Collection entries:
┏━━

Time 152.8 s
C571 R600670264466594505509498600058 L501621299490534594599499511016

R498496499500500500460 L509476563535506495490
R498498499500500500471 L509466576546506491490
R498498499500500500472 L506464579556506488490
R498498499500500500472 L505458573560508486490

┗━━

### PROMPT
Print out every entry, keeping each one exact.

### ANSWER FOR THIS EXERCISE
Time 152.8 s
C571 R600670264466594505509498600058 L501621299490534594599499511016

R498496499500500500460 L509476563535506495490
R498498499500500500471 L509466576546506491490
R498498499500500500472 L506464579556506488490
R498498499500500500472 L505458573560508486490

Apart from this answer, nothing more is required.